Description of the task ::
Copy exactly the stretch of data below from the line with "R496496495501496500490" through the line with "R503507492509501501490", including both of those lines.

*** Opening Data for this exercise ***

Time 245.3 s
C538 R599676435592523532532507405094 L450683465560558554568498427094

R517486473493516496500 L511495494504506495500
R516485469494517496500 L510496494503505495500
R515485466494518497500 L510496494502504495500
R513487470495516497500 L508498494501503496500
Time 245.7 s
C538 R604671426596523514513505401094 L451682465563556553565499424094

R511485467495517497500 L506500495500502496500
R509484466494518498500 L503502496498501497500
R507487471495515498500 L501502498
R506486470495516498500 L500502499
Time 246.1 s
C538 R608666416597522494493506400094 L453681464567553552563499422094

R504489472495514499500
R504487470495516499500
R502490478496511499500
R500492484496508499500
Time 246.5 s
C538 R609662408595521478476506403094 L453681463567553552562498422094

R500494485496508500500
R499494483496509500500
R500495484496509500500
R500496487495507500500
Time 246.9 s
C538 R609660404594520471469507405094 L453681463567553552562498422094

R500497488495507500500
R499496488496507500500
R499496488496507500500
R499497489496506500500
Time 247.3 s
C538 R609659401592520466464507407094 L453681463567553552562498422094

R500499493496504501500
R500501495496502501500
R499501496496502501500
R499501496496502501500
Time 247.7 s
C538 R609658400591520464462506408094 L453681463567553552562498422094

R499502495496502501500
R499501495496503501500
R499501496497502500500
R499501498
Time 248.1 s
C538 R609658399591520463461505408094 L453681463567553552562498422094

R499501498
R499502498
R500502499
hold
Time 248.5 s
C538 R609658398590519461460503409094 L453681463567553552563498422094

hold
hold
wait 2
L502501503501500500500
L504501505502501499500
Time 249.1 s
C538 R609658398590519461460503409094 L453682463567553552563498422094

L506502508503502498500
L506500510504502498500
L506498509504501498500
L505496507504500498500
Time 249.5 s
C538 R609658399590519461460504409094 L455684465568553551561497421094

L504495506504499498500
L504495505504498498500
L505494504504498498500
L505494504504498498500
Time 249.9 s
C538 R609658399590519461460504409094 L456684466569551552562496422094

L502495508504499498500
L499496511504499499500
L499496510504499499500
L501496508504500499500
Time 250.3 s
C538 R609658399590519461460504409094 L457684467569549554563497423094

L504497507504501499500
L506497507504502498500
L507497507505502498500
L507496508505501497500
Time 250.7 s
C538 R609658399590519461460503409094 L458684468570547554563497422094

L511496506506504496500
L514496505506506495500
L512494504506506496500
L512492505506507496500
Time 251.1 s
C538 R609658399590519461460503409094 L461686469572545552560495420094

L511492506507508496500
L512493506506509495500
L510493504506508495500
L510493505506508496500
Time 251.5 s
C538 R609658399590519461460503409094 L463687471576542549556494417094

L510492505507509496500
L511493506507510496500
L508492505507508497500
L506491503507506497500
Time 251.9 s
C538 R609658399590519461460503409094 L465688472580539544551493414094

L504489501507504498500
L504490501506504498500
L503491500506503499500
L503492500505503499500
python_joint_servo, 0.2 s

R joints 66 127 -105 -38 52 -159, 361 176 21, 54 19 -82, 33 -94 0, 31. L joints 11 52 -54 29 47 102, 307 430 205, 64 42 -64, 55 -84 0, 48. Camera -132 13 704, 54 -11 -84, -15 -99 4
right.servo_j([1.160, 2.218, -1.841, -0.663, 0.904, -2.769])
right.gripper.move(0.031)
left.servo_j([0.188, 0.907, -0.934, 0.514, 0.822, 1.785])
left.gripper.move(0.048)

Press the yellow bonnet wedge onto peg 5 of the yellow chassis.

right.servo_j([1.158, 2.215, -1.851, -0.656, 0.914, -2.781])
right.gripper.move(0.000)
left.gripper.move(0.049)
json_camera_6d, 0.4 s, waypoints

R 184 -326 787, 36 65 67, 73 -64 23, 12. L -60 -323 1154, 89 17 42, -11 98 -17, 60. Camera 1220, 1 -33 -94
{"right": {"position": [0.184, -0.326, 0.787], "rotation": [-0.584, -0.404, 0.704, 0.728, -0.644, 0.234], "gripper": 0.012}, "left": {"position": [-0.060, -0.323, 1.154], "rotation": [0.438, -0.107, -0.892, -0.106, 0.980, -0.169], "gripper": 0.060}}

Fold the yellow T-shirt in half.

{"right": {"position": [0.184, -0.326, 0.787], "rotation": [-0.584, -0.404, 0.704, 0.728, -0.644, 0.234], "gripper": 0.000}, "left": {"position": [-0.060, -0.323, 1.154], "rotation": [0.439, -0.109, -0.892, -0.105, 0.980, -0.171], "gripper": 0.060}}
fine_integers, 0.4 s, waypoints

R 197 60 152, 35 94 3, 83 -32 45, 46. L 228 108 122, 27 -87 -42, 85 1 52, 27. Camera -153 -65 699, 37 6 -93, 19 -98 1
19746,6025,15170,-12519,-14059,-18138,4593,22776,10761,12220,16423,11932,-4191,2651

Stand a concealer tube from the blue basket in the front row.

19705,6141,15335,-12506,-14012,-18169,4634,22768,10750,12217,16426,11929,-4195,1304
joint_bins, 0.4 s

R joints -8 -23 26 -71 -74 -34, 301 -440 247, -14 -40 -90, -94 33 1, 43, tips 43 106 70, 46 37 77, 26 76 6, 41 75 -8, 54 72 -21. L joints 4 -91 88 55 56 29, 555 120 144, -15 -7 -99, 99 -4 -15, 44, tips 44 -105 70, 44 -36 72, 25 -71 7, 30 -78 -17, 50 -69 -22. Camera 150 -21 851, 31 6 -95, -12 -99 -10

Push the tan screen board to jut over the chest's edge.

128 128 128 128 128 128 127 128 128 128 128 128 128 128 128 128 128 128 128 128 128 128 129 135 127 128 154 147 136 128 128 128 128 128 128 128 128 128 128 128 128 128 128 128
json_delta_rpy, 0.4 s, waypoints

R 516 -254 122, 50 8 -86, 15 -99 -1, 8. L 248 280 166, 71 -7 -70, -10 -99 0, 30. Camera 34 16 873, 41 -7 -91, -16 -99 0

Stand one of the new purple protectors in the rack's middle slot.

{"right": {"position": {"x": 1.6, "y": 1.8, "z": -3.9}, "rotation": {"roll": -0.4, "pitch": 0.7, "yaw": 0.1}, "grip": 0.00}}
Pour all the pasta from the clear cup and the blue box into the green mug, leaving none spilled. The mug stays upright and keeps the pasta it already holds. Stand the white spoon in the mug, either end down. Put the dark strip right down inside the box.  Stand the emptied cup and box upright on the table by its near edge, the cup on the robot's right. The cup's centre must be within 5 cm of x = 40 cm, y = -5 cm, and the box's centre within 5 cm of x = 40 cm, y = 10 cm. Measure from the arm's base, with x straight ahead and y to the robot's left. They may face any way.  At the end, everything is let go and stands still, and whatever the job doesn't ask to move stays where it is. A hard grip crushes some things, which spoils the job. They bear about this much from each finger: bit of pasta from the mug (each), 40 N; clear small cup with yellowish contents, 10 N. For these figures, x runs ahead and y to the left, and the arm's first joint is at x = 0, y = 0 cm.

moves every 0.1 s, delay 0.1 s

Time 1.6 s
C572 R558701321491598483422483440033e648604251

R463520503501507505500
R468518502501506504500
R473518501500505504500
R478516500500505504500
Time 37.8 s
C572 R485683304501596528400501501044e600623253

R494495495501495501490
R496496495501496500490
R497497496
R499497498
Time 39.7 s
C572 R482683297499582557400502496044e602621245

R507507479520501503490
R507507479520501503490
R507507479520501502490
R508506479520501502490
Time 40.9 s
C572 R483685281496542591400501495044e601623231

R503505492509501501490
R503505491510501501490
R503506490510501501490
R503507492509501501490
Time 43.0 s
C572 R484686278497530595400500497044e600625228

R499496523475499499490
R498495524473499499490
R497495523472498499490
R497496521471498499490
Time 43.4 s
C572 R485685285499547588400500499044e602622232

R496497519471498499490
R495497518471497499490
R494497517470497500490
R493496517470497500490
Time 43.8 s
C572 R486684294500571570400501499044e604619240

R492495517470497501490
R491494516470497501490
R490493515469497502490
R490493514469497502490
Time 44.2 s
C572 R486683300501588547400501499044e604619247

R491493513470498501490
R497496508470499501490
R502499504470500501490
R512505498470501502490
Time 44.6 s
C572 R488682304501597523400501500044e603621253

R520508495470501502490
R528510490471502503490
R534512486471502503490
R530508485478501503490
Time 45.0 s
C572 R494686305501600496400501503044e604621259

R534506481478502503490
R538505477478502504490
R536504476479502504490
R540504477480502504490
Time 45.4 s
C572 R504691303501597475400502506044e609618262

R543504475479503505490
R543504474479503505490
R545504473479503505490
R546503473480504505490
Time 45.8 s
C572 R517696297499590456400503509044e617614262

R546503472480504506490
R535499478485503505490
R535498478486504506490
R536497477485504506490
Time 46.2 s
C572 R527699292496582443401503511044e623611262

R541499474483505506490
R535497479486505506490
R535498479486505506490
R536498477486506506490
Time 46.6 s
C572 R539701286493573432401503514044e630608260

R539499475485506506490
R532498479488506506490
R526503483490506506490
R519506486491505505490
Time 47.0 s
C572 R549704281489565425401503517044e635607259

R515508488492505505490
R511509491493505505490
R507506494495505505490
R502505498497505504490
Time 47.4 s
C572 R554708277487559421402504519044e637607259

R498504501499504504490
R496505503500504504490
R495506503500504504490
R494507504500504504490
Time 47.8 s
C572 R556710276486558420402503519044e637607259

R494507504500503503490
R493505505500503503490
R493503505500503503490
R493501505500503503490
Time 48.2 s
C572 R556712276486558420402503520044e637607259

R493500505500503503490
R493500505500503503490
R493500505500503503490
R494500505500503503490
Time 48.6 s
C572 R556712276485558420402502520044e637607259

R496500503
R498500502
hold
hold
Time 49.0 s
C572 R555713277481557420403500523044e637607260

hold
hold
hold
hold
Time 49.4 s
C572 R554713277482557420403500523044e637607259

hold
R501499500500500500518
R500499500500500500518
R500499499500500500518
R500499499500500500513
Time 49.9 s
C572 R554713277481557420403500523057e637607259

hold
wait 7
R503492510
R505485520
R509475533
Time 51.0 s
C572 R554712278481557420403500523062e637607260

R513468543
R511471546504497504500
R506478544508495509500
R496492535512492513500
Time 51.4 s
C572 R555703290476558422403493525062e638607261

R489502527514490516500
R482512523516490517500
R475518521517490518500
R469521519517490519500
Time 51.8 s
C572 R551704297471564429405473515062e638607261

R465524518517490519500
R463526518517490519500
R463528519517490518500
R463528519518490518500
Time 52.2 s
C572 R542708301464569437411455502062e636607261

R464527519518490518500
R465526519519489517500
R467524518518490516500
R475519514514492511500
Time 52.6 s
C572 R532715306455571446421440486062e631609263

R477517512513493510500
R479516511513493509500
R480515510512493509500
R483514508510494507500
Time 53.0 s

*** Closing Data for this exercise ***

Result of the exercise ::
R496496495501496500490
R497497496
R499497498
Time 39.7 s
C572 R482683297499582557400502496044e602621245

R507507479520501503490
R507507479520501503490
R507507479520501502490
R508506479520501502490
Time 40.9 s
C572 R483685281496542591400501495044e601623231

R503505492509501501490
R503505491510501501490
R503506490510501501490
R503507492509501501490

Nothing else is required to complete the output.